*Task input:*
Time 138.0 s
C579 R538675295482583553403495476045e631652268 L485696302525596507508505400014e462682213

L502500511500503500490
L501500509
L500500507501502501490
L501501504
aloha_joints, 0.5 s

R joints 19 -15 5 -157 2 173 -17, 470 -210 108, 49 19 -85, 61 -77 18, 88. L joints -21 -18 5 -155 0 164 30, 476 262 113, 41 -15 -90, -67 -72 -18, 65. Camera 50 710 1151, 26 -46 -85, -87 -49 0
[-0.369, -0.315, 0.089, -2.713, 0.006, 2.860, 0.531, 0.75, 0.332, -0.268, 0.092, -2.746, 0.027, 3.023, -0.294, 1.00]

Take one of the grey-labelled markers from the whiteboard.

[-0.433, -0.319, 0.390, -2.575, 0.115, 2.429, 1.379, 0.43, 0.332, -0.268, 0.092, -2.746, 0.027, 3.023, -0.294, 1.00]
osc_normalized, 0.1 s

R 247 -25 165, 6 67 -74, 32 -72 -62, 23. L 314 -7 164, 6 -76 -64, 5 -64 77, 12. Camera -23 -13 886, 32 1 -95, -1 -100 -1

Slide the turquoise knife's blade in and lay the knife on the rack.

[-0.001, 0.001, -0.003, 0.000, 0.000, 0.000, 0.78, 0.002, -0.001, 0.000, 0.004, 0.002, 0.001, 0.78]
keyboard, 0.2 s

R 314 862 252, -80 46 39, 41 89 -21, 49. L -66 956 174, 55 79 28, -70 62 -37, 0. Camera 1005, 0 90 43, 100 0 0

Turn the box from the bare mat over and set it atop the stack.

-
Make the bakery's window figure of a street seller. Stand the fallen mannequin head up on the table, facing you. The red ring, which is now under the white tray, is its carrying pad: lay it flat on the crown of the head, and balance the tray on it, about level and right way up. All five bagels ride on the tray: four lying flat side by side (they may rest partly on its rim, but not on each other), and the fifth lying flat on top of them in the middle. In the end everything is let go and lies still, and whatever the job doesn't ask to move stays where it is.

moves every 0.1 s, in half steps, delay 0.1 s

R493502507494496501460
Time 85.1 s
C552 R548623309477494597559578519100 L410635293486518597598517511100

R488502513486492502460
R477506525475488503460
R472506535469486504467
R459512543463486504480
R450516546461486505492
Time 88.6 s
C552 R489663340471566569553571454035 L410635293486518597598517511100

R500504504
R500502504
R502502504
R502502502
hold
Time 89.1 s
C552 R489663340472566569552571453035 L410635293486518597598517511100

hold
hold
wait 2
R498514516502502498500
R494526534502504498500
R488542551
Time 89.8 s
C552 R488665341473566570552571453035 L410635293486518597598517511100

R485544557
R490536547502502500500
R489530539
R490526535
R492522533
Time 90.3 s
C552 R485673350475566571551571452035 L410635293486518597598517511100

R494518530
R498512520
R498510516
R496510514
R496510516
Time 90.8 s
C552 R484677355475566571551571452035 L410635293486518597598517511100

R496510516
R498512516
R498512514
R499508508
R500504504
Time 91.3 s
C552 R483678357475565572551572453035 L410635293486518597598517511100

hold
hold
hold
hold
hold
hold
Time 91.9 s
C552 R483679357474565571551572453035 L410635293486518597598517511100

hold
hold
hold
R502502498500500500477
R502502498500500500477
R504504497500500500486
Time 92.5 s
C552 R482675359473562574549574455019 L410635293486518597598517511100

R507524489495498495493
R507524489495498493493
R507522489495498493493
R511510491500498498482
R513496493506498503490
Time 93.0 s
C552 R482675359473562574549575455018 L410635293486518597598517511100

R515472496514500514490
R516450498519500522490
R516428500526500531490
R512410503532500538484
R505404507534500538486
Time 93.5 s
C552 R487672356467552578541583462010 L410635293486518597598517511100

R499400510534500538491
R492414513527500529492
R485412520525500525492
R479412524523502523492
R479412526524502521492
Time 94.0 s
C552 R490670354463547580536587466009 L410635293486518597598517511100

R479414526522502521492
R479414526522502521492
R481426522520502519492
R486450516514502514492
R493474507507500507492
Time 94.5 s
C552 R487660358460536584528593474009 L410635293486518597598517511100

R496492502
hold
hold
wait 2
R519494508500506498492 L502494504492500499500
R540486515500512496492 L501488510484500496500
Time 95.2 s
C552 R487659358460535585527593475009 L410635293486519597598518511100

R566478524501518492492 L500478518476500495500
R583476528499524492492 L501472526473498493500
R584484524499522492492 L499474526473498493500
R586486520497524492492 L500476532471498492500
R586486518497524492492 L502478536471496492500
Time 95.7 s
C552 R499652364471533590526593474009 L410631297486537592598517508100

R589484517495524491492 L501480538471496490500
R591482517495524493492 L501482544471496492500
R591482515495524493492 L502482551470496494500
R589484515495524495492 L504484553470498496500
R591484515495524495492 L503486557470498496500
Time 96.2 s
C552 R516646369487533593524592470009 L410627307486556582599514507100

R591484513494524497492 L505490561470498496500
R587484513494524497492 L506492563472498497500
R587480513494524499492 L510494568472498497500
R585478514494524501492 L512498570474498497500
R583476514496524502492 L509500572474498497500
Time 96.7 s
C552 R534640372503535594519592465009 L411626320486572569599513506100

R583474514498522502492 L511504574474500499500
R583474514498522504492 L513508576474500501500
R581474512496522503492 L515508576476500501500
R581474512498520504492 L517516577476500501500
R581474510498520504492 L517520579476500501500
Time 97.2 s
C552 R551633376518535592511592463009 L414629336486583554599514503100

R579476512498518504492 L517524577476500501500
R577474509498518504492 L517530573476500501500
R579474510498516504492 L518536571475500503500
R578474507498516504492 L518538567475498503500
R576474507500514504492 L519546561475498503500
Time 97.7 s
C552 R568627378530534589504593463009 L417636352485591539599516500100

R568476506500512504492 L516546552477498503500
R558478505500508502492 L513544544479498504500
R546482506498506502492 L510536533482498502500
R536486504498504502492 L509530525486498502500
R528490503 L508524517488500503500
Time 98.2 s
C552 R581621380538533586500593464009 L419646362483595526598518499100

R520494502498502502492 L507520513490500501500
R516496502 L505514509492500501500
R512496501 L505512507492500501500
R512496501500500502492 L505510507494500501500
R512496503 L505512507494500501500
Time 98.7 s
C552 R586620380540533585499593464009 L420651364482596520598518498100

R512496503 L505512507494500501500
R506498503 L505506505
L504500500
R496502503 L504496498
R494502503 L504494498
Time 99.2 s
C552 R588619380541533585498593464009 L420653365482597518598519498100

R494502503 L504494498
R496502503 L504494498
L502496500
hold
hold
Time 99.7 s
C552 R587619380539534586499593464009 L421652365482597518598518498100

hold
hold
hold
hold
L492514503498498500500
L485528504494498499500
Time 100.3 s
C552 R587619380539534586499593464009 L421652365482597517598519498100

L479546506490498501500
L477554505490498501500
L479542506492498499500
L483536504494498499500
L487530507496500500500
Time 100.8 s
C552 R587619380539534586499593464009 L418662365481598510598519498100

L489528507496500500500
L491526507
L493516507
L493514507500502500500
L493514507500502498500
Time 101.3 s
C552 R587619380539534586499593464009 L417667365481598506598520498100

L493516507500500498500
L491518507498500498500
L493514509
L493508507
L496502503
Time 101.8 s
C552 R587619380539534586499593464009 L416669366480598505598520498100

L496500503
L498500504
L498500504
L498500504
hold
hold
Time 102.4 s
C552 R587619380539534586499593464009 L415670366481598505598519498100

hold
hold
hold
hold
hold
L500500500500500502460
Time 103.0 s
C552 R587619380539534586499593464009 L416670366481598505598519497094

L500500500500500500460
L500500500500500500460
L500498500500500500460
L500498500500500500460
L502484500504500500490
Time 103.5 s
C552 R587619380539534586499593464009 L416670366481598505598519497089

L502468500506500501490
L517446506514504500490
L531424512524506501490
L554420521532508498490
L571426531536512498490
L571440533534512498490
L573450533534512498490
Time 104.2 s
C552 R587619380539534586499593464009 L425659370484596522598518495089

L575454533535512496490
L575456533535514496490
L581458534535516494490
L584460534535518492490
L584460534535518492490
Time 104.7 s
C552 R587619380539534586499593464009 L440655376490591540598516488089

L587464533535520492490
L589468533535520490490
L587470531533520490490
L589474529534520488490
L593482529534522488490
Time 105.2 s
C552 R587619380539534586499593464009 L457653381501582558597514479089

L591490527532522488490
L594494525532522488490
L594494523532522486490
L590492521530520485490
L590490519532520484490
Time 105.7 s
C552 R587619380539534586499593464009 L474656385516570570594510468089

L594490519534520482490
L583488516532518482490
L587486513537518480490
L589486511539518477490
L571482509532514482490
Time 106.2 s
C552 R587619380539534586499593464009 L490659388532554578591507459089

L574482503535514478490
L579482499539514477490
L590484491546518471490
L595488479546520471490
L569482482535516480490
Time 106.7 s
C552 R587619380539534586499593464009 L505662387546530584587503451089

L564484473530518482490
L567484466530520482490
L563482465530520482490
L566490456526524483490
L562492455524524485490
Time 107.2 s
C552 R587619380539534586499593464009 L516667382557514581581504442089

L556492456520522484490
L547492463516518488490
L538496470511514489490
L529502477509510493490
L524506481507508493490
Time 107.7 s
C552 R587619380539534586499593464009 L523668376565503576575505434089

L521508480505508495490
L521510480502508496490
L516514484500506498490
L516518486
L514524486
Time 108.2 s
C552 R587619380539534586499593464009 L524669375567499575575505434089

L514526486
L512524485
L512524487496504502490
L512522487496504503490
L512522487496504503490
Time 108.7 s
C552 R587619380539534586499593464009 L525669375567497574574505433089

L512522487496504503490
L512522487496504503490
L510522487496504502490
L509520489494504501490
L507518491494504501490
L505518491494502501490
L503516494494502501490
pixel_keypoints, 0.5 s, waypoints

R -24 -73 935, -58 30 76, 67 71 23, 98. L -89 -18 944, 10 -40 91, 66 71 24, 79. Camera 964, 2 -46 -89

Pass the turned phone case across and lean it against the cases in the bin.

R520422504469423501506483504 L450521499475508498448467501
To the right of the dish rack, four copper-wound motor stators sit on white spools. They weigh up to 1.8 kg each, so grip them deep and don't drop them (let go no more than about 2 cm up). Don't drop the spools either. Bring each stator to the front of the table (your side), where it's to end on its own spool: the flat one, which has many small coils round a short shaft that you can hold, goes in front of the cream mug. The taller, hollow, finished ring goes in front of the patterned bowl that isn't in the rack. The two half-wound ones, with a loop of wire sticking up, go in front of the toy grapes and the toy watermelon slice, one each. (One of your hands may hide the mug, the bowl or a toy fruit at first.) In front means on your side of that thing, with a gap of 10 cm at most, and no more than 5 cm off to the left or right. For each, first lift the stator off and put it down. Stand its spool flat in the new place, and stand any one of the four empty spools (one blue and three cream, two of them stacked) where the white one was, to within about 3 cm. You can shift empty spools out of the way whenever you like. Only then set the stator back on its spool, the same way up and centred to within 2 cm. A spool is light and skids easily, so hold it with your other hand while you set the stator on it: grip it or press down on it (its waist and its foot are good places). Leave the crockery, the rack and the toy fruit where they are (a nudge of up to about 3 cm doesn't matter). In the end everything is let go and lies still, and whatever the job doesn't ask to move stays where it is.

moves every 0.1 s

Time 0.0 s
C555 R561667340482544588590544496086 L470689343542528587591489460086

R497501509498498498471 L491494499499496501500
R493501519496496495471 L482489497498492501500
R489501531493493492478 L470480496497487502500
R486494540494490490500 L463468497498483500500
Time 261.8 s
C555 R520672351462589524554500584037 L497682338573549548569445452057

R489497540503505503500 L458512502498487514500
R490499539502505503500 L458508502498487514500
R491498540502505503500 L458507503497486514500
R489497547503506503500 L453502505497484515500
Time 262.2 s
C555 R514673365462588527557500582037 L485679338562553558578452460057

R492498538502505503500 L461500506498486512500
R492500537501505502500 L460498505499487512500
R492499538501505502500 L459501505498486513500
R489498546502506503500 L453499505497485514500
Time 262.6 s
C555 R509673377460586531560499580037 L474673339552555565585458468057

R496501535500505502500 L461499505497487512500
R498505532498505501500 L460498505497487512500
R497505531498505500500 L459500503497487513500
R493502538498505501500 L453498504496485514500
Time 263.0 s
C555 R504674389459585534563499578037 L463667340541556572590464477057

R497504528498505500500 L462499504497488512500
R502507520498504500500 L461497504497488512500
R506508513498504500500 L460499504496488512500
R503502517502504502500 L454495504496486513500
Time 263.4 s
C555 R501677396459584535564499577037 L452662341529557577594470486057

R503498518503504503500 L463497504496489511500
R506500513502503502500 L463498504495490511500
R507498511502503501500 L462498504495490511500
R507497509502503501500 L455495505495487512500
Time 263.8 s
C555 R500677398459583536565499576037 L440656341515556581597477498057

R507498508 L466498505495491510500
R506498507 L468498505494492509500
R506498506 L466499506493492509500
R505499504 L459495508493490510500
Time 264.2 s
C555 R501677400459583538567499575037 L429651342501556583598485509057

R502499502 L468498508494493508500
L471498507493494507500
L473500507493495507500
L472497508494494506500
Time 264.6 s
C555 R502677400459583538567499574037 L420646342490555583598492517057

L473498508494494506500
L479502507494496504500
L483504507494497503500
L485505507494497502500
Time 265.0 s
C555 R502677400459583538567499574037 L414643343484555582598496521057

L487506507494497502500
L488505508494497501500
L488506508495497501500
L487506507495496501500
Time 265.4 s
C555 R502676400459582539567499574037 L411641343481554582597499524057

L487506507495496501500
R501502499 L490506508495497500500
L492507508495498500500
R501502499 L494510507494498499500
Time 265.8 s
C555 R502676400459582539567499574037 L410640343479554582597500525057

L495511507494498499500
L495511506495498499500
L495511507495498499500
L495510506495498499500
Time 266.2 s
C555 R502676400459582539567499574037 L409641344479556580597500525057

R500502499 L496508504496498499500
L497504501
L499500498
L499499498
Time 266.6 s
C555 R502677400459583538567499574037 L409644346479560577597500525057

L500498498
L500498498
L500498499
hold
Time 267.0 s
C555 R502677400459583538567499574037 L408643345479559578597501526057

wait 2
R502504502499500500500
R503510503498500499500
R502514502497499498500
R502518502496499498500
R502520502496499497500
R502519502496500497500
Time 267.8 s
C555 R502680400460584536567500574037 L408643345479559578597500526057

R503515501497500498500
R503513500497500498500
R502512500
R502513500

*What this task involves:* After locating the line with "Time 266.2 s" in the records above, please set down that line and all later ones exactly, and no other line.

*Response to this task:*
Time 266.2 s
C555 R502676400459582539567499574037 L409641344479556580597500525057

R500502499 L496508504496498499500
L497504501
L499500498
L499499498
Time 266.6 s
C555 R502677400459583538567499574037 L409644346479560577597500525057

L500498498
L500498498
L500498499
hold
Time 267.0 s
C555 R502677400459583538567499574037 L408643345479559578597501526057

wait 2
R502504502499500500500
R503510503498500499500
R502514502497499498500
R502518502496499498500
R502520502496499497500
R502519502496500497500
Time 267.8 s
C555 R502680400460584536567500574037 L408643345479559578597500526057

R503515501497500498500
R503513500497500498500
R502512500
R502513500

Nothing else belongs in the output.